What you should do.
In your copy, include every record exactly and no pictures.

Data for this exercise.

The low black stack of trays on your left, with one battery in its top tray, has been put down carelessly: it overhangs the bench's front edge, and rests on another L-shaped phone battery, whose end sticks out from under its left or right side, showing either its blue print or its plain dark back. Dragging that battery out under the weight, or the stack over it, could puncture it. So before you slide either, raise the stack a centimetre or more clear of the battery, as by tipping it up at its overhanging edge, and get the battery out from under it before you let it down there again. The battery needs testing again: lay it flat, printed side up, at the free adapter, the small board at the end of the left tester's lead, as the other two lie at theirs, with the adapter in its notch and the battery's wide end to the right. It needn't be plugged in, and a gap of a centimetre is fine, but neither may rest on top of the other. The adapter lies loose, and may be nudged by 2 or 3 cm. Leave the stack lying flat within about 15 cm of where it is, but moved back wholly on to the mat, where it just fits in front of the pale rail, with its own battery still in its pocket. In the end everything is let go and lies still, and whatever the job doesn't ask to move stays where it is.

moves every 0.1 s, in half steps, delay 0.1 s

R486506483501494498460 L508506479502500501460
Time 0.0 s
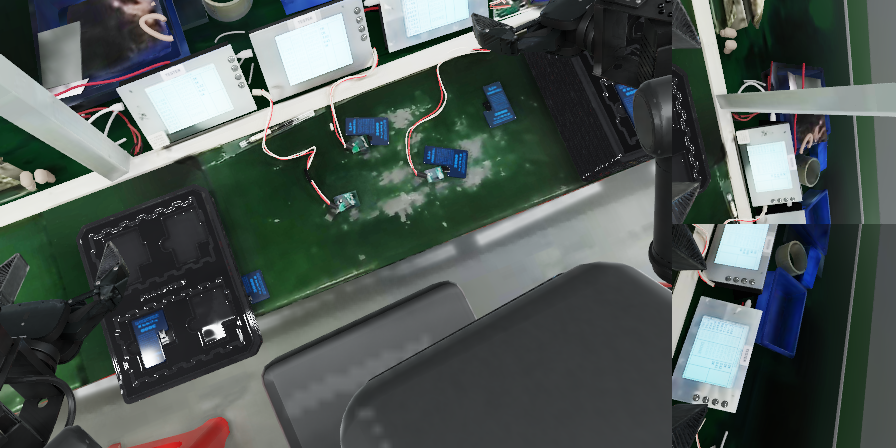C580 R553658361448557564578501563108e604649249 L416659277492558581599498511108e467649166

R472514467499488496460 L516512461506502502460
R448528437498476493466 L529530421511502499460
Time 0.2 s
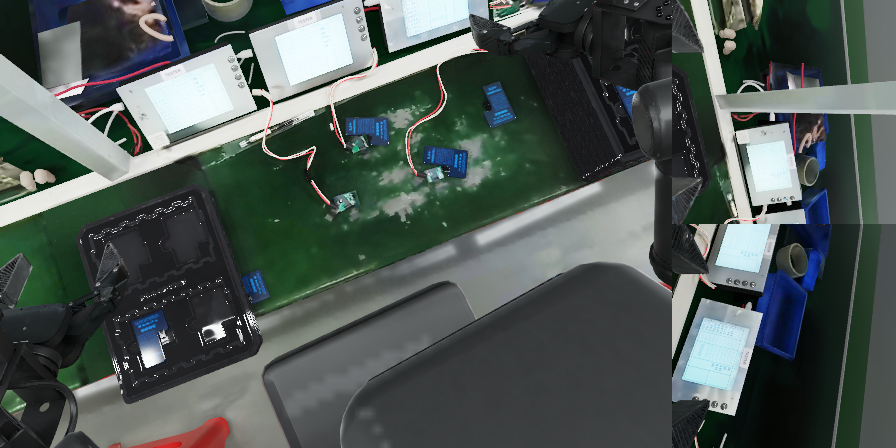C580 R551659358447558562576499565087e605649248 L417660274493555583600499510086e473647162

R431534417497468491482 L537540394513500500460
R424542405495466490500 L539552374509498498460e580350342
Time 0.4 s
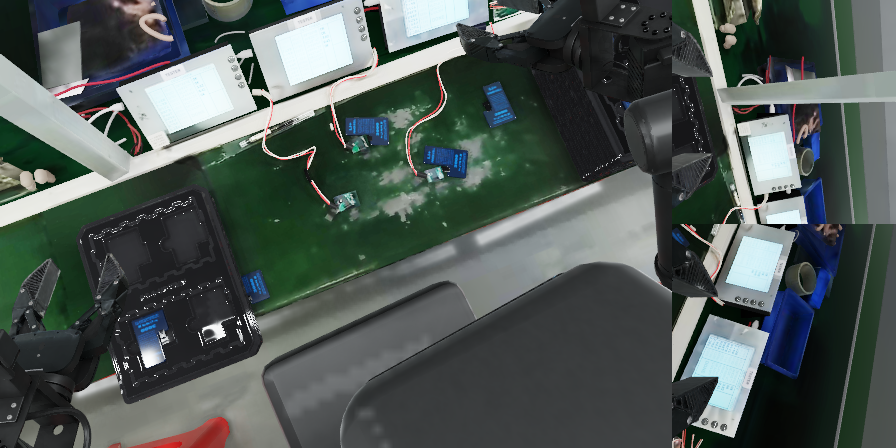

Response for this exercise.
The low black stack of trays on your left, with one battery in its top tray, has been put down carelessly: it overhangs the bench's front edge, and rests on another L-shaped phone battery, whose end sticks out from under its left or right side, showing either its blue print or its plain dark back. Dragging that battery out under the weight, or the stack over it, could puncture it. So before you slide either, raise the stack a centimetre or more clear of the battery, as by tipping it up at its overhanging edge, and get the battery out from under it before you let it down there again. The battery needs testing again: lay it flat, printed side up, at the free adapter, the small board at the end of the left tester's lead, as the other two lie at theirs, with the adapter in its notch and the battery's wide end to the right. It needn't be plugged in, and a gap of a centimetre is fine, but neither may rest on top of the other. The adapter lies loose, and may be nudged by 2 or 3 cm. Leave the stack lying flat within about 15 cm of where it is, but moved back wholly on to the mat, where it just fits in front of the pale rail, with its own battery still in its pocket. In the end everything is let go and lies still, and whatever the job doesn't ask to move stays where it is.

moves every 0.1 s, in half steps, delay 0.1 s

R486506483501494498460 L508506479502500501460
Time 0.0 s
C580 R553658361448557564578501563108e604649249 L416659277492558581599498511108e467649166

R472514467499488496460 L516512461506502502460
R448528437498476493466 L529530421511502499460
Time 0.2 s
C580 R551659358447558562576499565087e605649248 L417660274493555583600499510086e473647162

R431534417497468491482 L537540394513500500460
R424542405495466490500 L539552374509498498460e580350342
Time 0.4 s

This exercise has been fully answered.